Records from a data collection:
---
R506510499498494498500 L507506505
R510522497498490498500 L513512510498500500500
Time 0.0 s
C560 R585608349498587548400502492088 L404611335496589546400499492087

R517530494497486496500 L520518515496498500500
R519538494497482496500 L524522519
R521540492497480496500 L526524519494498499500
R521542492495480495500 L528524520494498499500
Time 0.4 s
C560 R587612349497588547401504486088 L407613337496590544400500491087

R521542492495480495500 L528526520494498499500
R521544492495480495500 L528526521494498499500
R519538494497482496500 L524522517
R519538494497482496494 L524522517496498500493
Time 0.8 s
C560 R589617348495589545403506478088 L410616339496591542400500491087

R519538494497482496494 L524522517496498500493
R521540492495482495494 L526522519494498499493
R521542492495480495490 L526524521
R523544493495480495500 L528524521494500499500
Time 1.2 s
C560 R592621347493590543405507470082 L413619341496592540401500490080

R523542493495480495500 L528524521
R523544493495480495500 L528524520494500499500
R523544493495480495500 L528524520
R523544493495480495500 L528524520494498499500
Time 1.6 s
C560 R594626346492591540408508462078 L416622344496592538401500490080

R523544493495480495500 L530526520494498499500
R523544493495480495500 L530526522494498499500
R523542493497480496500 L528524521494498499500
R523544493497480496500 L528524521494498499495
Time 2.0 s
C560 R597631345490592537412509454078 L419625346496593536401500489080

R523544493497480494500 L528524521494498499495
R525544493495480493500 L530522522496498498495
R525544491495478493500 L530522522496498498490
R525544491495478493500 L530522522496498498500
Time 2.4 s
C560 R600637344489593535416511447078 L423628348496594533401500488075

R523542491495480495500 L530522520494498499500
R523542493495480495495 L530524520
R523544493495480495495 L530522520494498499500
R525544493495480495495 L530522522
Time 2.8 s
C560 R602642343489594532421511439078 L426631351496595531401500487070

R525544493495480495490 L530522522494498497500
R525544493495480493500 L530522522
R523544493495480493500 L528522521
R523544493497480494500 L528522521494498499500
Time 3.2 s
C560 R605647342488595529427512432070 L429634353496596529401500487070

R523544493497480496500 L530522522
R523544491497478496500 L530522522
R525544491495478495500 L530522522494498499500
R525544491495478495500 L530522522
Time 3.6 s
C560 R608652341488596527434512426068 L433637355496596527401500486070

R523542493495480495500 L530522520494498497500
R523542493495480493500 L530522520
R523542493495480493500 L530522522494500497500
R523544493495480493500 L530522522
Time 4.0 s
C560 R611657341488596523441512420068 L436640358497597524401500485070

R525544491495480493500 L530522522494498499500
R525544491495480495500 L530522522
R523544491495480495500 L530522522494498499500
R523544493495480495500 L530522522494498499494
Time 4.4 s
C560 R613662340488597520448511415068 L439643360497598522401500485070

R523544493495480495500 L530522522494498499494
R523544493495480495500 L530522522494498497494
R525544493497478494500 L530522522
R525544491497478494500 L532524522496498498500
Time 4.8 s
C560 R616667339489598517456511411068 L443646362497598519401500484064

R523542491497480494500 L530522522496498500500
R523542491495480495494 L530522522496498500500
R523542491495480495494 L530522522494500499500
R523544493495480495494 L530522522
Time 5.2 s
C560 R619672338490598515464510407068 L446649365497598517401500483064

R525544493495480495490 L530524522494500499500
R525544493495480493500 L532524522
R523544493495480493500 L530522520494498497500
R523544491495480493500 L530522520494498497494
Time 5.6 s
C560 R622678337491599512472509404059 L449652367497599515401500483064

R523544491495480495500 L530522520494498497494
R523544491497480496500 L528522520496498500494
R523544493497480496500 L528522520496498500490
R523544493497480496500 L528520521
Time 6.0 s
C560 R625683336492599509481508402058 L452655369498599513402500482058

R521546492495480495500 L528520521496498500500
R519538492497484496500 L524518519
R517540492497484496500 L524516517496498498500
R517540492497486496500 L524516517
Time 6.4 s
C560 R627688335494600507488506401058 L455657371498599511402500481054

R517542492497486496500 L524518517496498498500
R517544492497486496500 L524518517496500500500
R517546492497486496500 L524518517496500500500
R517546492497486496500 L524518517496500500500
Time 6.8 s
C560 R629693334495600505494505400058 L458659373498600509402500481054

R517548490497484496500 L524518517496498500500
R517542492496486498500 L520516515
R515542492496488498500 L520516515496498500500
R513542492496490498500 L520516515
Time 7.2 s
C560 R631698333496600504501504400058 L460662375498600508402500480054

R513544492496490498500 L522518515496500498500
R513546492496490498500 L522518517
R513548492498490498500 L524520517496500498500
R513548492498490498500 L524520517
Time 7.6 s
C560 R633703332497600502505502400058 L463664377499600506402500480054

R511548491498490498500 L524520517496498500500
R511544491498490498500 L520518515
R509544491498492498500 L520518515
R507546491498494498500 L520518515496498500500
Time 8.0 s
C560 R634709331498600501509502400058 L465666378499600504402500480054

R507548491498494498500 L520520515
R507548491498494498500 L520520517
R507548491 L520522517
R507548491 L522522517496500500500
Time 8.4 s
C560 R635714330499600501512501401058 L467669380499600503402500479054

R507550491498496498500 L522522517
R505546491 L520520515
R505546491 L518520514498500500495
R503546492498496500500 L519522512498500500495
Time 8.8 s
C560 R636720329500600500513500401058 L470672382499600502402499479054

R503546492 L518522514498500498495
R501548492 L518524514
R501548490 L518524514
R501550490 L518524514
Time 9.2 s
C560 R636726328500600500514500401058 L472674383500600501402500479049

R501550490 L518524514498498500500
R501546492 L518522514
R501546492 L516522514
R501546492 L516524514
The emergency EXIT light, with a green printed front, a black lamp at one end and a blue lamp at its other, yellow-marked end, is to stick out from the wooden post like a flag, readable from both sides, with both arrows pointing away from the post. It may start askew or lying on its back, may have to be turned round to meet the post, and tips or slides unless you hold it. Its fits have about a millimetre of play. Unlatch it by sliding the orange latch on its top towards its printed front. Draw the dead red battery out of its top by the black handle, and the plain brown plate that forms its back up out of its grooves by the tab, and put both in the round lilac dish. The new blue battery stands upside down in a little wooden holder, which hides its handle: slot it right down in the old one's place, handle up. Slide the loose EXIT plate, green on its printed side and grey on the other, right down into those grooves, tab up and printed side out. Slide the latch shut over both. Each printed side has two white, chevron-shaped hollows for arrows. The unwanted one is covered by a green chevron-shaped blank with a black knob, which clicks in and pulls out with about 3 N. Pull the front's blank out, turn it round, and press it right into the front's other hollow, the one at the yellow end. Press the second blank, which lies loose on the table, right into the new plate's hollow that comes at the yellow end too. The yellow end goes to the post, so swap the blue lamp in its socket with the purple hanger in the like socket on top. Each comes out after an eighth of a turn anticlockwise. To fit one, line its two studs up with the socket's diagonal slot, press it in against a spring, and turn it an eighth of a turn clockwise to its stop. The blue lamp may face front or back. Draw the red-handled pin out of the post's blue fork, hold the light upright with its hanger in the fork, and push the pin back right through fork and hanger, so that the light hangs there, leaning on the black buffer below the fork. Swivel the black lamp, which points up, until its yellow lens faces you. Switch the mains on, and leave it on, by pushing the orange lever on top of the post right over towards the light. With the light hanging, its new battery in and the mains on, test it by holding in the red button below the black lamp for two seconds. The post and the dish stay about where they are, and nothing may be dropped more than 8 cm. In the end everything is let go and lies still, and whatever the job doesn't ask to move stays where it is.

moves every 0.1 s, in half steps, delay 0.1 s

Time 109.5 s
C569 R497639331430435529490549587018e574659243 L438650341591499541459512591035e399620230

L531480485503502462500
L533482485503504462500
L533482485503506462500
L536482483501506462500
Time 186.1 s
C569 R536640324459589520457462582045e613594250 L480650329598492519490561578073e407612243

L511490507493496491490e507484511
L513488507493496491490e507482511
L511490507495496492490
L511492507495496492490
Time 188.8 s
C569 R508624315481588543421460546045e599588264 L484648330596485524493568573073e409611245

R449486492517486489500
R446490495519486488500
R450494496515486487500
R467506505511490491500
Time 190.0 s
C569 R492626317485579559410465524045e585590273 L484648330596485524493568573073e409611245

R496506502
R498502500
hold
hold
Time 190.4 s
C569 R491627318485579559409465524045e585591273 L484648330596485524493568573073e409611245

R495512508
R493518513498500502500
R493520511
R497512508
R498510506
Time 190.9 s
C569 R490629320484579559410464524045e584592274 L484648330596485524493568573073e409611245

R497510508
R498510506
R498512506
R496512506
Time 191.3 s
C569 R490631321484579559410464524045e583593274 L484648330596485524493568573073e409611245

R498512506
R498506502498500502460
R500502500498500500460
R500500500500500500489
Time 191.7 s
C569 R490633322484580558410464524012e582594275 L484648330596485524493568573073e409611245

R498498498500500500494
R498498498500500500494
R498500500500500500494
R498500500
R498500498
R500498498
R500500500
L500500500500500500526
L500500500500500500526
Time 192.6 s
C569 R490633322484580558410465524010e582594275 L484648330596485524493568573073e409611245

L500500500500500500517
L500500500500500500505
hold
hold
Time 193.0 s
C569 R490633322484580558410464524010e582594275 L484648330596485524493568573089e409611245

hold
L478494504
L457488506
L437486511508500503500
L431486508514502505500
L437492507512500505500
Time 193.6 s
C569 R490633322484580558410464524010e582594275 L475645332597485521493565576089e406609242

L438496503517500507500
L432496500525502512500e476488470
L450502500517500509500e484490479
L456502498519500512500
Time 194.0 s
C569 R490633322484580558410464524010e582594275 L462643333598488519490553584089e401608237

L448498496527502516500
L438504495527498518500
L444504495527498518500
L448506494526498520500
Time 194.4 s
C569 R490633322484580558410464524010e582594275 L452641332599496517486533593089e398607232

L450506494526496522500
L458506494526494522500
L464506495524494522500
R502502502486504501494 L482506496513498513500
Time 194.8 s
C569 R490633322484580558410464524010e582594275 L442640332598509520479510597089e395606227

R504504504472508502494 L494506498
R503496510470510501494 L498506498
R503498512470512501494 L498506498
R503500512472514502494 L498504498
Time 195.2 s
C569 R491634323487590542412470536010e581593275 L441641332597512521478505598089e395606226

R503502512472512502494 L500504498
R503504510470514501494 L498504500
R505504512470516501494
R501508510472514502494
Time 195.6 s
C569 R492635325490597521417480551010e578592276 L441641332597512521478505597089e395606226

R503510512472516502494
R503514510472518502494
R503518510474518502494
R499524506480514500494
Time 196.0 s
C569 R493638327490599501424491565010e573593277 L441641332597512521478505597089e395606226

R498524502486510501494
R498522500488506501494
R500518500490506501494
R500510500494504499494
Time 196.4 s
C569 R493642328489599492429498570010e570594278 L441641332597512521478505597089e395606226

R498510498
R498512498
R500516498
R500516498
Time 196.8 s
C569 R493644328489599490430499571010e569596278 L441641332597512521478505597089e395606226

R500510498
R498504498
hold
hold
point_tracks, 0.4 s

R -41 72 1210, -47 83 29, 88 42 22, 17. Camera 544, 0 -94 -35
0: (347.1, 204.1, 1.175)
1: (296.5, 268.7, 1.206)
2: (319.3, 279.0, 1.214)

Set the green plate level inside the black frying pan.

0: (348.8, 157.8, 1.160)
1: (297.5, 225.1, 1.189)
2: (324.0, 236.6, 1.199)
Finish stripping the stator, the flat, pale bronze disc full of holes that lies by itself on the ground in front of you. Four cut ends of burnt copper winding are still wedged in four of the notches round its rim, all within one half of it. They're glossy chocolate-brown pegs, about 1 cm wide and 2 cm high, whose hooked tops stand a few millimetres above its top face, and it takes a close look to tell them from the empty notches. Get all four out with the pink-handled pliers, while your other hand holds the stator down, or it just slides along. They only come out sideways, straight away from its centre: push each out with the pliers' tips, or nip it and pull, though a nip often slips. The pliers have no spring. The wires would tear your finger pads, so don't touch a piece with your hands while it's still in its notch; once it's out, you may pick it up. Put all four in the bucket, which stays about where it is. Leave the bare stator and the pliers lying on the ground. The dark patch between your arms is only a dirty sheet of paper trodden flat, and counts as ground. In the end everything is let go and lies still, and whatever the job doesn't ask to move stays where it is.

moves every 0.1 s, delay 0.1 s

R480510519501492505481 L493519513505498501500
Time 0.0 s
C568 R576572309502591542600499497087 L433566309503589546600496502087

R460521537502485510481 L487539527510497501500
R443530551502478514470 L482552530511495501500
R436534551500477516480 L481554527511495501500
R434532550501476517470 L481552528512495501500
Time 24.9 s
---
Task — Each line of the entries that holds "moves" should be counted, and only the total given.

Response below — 2